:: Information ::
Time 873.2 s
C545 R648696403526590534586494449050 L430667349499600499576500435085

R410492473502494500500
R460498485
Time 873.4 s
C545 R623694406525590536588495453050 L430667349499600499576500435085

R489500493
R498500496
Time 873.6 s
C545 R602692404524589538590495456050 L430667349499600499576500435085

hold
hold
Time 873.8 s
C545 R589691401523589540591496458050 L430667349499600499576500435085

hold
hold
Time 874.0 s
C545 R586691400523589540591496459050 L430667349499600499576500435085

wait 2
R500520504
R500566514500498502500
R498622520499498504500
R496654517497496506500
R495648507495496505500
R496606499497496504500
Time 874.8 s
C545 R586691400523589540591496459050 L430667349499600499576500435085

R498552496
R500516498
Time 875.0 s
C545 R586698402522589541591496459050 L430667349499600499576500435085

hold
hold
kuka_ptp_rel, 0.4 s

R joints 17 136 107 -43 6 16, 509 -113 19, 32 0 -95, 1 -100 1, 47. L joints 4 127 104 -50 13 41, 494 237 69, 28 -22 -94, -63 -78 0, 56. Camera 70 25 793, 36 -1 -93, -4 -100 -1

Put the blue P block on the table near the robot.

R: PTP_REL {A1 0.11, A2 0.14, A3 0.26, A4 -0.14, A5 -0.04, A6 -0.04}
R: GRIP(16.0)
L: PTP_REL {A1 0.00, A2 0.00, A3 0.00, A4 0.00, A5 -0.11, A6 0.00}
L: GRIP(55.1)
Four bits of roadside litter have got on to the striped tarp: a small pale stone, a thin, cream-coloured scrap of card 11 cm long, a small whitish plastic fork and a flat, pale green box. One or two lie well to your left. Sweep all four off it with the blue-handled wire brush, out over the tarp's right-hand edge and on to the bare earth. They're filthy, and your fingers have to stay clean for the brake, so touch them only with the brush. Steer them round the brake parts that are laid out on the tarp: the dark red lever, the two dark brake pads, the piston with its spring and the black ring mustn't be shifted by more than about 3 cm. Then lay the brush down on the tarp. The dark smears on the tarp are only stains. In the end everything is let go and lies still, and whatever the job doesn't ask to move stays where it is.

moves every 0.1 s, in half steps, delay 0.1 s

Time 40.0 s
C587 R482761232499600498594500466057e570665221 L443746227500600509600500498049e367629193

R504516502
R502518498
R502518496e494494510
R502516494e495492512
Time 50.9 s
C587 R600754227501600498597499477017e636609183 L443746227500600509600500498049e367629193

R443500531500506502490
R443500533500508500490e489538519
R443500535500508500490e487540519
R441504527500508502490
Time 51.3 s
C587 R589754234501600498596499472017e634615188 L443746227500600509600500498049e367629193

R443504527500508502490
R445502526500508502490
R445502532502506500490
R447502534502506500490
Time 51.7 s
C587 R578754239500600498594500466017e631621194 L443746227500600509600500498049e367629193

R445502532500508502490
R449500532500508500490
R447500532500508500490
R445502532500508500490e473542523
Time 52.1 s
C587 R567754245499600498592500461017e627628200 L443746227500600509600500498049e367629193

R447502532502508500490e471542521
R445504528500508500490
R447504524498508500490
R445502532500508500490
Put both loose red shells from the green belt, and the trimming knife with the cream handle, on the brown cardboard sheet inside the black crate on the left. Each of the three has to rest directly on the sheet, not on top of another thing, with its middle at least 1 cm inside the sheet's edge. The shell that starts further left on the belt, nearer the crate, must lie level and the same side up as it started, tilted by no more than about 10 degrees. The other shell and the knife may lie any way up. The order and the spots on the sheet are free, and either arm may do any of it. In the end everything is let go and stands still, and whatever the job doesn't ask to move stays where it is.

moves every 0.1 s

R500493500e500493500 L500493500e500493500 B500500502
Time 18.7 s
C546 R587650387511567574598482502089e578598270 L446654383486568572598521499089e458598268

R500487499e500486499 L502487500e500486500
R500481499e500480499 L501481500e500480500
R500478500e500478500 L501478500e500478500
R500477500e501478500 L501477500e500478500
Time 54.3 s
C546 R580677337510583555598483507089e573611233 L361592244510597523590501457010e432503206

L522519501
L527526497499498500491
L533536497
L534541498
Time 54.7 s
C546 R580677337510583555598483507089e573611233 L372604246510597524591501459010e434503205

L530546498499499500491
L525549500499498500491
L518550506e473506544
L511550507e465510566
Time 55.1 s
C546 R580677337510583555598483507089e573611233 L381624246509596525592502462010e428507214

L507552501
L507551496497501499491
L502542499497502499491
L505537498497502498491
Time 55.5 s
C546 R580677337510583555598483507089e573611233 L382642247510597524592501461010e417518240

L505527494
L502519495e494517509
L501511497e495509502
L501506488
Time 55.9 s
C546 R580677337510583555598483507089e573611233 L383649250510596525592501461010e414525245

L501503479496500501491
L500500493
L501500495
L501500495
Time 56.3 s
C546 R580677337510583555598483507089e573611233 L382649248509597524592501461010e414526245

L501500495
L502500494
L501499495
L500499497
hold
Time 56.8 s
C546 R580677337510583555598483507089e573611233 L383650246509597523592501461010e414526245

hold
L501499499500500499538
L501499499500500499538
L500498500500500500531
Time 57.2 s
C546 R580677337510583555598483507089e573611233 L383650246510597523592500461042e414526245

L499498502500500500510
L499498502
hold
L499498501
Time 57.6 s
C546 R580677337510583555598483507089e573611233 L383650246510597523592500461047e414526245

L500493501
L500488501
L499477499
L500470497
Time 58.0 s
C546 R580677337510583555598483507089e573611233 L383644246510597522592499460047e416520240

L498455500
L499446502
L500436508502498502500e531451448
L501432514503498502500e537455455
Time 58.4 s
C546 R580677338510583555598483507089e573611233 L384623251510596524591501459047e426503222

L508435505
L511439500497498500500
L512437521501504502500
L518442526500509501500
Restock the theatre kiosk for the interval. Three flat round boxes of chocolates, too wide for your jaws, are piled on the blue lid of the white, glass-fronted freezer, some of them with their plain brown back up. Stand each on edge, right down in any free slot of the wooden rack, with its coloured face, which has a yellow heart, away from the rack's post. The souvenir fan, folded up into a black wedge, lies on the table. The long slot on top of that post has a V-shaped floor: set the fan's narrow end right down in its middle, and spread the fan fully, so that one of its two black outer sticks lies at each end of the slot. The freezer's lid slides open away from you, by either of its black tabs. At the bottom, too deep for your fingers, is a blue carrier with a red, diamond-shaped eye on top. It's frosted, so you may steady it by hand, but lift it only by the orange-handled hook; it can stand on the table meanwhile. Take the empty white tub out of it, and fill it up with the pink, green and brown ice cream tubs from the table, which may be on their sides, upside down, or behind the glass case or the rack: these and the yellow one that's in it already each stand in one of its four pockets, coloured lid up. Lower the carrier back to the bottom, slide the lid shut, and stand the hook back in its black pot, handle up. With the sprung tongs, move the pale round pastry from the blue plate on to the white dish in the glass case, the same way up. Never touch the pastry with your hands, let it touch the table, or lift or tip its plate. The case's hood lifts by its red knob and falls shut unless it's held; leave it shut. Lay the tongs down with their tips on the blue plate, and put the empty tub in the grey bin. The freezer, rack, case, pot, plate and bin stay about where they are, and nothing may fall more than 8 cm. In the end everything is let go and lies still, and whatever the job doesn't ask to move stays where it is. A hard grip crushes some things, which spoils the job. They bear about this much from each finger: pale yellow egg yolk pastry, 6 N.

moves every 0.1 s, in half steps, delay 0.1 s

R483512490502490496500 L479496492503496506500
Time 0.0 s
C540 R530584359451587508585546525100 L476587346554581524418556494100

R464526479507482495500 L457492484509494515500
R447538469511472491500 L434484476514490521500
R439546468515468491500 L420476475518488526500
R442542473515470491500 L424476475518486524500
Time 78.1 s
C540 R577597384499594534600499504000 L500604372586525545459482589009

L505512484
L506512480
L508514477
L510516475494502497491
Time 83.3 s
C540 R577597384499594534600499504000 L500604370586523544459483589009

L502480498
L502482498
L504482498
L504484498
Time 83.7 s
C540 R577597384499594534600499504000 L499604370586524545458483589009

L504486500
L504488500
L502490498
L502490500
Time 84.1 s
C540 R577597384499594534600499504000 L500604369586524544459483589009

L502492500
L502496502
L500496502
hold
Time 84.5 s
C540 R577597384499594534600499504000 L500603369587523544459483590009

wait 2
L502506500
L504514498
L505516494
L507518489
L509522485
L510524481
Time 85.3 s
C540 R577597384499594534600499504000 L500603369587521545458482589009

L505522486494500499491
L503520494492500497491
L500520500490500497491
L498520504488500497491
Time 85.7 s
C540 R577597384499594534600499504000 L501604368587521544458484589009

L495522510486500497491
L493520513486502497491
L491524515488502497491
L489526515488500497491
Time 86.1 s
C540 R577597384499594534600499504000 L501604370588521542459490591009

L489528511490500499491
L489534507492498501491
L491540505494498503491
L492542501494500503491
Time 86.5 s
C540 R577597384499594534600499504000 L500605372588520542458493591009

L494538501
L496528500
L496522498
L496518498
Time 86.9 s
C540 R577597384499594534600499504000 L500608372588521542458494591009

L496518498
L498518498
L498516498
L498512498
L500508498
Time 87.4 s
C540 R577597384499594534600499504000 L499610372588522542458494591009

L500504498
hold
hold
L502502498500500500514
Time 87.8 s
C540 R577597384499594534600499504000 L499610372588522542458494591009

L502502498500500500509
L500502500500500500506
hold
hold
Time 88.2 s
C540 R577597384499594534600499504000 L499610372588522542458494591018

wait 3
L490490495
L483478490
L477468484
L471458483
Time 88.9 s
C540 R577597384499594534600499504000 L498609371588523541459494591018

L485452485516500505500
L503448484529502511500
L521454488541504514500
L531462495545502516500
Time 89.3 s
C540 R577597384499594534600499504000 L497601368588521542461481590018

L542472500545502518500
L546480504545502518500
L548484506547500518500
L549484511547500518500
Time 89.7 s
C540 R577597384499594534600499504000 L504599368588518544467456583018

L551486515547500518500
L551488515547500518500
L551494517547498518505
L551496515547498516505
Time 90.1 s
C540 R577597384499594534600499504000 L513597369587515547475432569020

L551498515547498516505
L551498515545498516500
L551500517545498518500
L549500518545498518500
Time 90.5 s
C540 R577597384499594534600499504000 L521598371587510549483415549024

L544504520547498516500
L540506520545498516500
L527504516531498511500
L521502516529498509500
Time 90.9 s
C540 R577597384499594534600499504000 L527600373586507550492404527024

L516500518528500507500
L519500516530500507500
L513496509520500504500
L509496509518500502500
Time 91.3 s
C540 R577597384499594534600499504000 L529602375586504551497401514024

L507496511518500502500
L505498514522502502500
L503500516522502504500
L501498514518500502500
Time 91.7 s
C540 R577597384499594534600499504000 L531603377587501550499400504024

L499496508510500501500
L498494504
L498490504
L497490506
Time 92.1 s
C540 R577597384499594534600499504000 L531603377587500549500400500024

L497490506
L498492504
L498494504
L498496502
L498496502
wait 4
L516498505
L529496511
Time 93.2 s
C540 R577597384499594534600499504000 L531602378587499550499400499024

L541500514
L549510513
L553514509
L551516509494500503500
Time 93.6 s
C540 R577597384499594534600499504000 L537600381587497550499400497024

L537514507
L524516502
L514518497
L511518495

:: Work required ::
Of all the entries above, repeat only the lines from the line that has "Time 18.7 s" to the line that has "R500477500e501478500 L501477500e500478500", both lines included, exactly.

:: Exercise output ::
Time 18.7 s
C546 R587650387511567574598482502089e578598270 L446654383486568572598521499089e458598268

R500487499e500486499 L502487500e500486500
R500481499e500480499 L501481500e500480500
R500478500e500478500 L501478500e500478500
R500477500e501478500 L501477500e500478500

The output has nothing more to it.